We process the data and perform object detection. now in each frame we can get the centroid of the object “chair” for example, is on the left of the frame. now if we could generate speech saying “chair” but delivering it with different intensities in both ears. Loudly in left ear and softly in the right ear, of course calculated.Couldn’t we deliver perception that the chair is on the left? This is just an example to explain the idea. The core concept stretches further with the final goal to paint the world with different sounds, not confined to speeches. I am trying to make an open source platform for the development of this device but I have just started and I have lots of questions to ask. Like creating and managing open source discussions, repositories etc. these are all new to me. So looking for guidance and support.

Thank you

VDM · January 9, 2020, 3:41pm

It is a good idea, which falls within the field called “sonification”. You may search for it to find other examples, techniques, etc.

EDIT: by the way, if you just consider the object detection part (which is relevant for fastai), there is a Microsoft app, Seeing AI, that describes surrounding objects including face expressions. However, as far as I remember, there is no exploitation of stereo effects to help localization.

Akshay_1994 · January 9, 2020, 4:18pm

Thank you sir, I will go through that.
The core concern behind the idea was, If we generate captions and continuously comment about the surroundings maybe it still lacks in translation of vision to perception, I mean maybe not a true replacement for eyes. Simply put can dogs use this solution? even though this is a blunt argument and i understand the issues behind it.
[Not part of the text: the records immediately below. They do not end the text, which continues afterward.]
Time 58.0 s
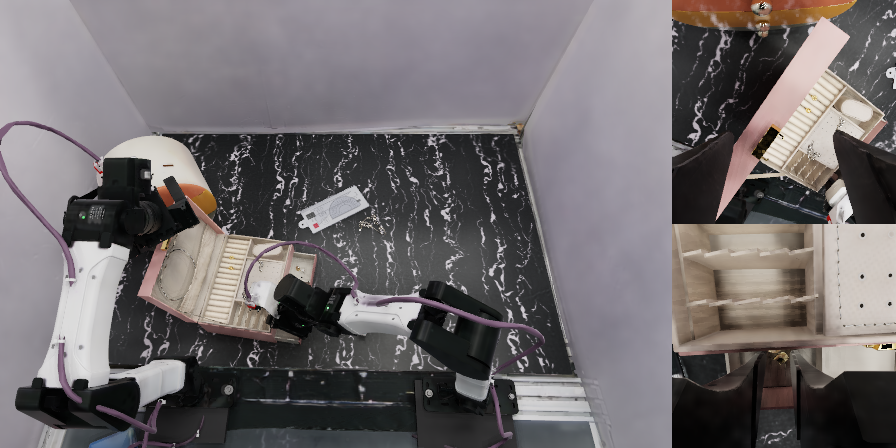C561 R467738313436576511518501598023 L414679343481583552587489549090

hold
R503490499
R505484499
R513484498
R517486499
What I am trying to convey is I believe stereo sound for localization can provide advancement in solving the problem of overcoming blindness with technology further.

VDM · January 9, 2020, 4:38pm

What I implicitly meant is that if you look at relevant works in the field, maybe you may find that part of what you have in mind has been already proposed by someone… e.g., with a very quick search: https://link.springer.com/article/10.1007/s12193-018-0281-3 (“The sonification scheme is using stereo panning for azimuth angle localization of scene objects, loudness for their size and frequency for distance encoding…”)

digitalspecialists · January 9, 2020, 11:26pm

You may be interested in VizWiz
https://vizwiz.org/

jcatanza · January 11, 2020, 3:55am

Wonderful idea, @akshay_1994

Akshay_1994 · January 12, 2020, 1:28pm

This is cool, thanks @digitalspecialists